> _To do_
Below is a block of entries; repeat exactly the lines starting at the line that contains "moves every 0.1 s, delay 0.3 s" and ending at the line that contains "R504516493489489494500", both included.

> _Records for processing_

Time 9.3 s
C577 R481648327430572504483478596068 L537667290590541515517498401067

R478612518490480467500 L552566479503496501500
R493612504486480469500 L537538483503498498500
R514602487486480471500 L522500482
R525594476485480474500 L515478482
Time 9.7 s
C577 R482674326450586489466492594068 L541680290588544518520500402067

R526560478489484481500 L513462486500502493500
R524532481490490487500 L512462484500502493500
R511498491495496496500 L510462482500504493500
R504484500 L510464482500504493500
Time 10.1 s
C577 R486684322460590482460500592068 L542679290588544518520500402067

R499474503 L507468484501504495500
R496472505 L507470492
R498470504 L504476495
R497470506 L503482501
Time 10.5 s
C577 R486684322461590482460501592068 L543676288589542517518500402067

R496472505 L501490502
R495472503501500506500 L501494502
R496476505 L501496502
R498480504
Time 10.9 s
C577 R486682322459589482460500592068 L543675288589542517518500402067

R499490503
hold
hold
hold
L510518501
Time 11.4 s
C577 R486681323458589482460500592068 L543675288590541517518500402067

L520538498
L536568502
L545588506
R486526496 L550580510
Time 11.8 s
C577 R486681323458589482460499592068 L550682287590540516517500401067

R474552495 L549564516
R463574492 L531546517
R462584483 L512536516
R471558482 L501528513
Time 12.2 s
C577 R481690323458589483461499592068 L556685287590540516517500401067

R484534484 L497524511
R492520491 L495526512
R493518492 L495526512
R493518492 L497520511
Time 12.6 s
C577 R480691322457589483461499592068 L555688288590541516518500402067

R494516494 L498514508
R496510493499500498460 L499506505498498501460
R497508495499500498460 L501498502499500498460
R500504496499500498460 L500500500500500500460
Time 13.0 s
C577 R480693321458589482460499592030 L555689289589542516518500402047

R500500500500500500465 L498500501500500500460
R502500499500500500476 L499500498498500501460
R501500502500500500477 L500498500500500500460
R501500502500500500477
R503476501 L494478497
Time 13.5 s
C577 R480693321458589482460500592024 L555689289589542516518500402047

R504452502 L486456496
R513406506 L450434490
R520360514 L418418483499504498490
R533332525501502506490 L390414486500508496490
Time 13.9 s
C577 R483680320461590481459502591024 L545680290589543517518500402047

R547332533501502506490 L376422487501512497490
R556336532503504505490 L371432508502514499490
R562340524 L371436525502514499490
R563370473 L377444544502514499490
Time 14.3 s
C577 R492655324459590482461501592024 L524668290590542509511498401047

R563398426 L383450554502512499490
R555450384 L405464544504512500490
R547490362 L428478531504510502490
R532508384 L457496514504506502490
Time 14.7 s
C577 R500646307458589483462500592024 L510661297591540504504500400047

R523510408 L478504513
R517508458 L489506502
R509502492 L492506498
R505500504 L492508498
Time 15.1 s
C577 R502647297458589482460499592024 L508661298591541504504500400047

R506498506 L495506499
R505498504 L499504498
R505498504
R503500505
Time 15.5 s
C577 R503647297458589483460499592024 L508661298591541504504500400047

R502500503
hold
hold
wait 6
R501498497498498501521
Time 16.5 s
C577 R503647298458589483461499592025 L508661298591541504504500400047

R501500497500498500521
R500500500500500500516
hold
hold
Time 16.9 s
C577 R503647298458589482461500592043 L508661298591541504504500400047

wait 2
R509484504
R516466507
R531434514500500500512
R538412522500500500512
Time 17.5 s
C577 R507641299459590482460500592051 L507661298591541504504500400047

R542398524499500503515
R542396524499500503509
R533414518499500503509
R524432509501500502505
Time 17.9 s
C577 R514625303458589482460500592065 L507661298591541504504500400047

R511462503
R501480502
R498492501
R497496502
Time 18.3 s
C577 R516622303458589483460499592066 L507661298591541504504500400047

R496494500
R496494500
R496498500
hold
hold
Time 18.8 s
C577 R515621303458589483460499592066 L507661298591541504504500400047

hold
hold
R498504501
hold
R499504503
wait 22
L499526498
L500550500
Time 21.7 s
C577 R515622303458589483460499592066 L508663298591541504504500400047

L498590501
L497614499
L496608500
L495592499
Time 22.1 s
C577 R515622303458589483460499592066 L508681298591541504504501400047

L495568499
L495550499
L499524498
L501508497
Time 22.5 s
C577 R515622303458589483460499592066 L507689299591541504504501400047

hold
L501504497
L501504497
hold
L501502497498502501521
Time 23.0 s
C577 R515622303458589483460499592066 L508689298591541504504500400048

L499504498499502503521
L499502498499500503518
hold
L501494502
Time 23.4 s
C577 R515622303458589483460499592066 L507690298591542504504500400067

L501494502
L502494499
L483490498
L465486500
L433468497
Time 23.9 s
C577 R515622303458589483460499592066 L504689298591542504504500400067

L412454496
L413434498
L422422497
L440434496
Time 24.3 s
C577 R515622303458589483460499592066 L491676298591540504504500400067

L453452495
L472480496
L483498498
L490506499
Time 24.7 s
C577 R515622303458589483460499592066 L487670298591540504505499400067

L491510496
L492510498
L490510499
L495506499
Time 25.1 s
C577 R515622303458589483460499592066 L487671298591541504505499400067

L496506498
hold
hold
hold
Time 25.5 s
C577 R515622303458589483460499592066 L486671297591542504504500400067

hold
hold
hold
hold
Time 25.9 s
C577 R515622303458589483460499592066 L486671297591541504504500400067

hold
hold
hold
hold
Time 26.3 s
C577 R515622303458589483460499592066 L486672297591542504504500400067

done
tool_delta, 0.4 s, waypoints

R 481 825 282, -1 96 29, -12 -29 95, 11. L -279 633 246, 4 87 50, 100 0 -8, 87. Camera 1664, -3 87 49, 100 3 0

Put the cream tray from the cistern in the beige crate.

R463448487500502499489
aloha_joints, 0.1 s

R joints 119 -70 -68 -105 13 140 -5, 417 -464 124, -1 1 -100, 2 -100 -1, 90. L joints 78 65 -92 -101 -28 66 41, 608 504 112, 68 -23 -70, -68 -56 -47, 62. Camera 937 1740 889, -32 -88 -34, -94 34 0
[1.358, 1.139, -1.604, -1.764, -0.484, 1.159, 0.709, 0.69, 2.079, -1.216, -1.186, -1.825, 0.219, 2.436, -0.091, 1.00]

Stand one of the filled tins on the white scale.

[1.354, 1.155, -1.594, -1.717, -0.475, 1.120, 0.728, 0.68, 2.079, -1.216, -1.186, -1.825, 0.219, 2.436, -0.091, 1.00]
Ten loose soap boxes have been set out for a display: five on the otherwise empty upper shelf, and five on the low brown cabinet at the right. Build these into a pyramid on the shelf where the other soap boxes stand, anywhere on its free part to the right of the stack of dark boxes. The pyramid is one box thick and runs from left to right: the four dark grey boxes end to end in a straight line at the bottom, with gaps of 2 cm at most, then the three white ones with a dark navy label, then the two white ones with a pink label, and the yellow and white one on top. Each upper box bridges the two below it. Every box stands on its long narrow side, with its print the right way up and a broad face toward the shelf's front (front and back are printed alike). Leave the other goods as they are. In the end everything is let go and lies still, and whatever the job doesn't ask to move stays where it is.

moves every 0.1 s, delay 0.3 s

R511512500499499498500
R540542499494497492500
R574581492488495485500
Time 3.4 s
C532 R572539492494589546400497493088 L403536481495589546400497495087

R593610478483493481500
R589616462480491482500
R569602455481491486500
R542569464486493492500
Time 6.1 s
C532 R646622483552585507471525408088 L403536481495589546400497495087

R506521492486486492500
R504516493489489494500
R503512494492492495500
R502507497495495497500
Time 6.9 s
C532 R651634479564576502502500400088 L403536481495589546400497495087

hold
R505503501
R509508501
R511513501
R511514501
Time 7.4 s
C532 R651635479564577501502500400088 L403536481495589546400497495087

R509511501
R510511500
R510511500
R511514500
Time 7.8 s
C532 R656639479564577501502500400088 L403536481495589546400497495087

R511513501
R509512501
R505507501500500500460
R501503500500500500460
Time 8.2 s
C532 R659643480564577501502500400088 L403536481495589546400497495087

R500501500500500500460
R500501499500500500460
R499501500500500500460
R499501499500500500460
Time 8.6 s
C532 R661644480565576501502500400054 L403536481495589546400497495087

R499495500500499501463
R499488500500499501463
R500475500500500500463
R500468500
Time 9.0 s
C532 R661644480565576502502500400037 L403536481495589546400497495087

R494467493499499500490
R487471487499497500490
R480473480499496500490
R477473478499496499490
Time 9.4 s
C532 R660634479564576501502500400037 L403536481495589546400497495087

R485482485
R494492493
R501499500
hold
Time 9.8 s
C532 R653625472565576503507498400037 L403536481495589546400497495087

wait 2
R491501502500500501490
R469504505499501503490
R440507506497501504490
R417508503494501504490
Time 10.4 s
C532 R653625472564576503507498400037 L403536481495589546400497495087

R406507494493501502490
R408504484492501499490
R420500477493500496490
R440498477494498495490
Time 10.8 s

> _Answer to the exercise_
moves every 0.1 s, delay 0.3 s

R511512500499499498500
R540542499494497492500
R574581492488495485500
Time 3.4 s
C532 R572539492494589546400497493088 L403536481495589546400497495087

R593610478483493481500
R589616462480491482500
R569602455481491486500
R542569464486493492500
Time 6.1 s
C532 R646622483552585507471525408088 L403536481495589546400497495087

R506521492486486492500
R504516493489489494500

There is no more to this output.